The compelling idea with such a large number of potential buyers is that the sales should be far higher than those in the domestic market. So hypothetically speaking, if there are 19 times more potential customers in China, shouldn't the sales be 19 times higher? The potential is definitely there, but the complexity increases with the size of the market.
The competitive landscape in China is comparatively very different from what companies are used to in the European domestic market. Naturally, the size and attractiveness of the Chinese market has a strong appeal to companies and brands from all over the world. And as in the past, European brands might face competitors who only played a minor role before. In China, the best brands in the world compete with each other, with far-reaching implications. It is mandatory to carefully consider the brand positioning as well as the product assortment. Chinese consumers greatly benefit from these market conditions, and they are used to being able to get the best products with the best service for the best price.

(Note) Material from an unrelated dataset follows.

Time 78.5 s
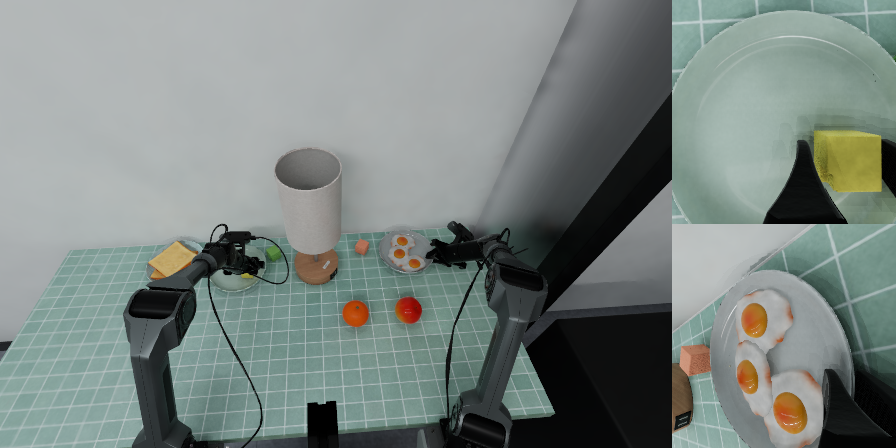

The complexity of the Chinese e-commerce market is not only related to the competitive environment. The landscape of relevant digital channels is also much larger and more diverse than in Europe. While there are only a handful of relevant social media and online advertising channels in Europe, such as Instagram or Facebook, the landscape in China contains many local social media players. This means good knowledge and local expertise are key to selecting the right channels and investing the appropriate amount of resources in high-potential channels and campaigns.

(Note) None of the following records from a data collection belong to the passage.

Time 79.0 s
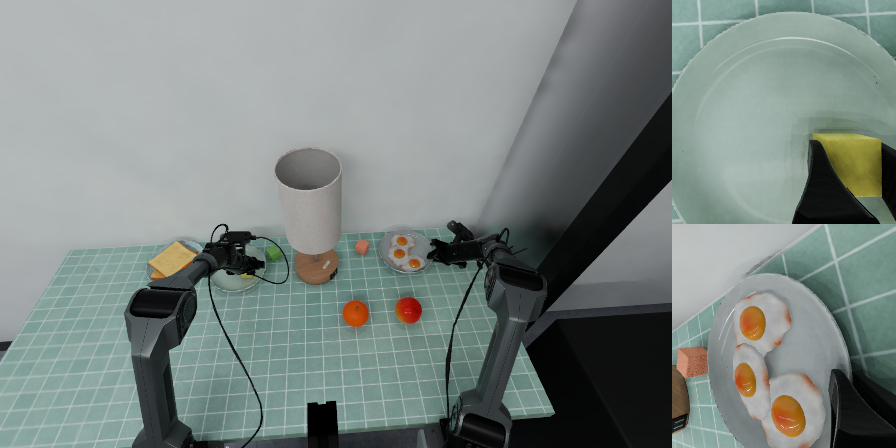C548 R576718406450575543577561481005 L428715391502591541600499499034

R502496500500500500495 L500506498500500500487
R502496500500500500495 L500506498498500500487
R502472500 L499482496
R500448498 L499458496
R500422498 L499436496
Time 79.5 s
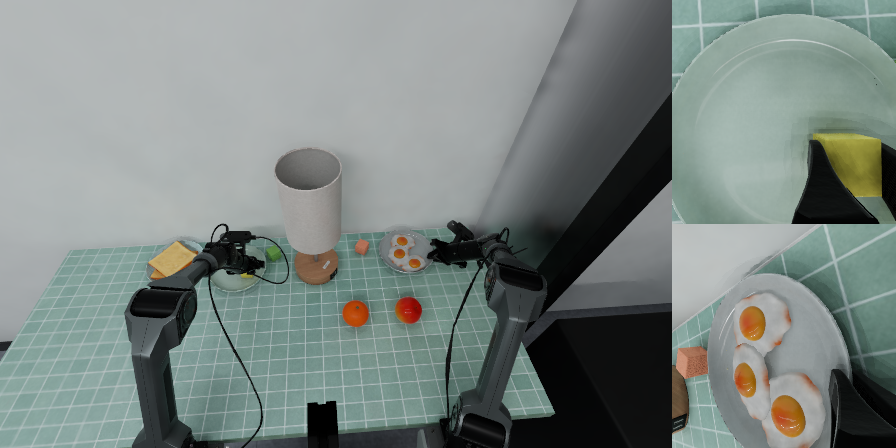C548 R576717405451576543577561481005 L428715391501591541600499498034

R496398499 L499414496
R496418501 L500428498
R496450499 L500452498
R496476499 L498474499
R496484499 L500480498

The amount that a company has to invest in order to be successful in the Chinese market depends on many factors. Is the brand already known within the Chinese audience and, if so, how well known? Is the defined target group extensively courted? Who are the relevant competitors, how strong and how many are they? Depending on the answers to these questions, an appropriate budget must be allocated. One thing is true, especially for China: There is no such thing as a free lunch.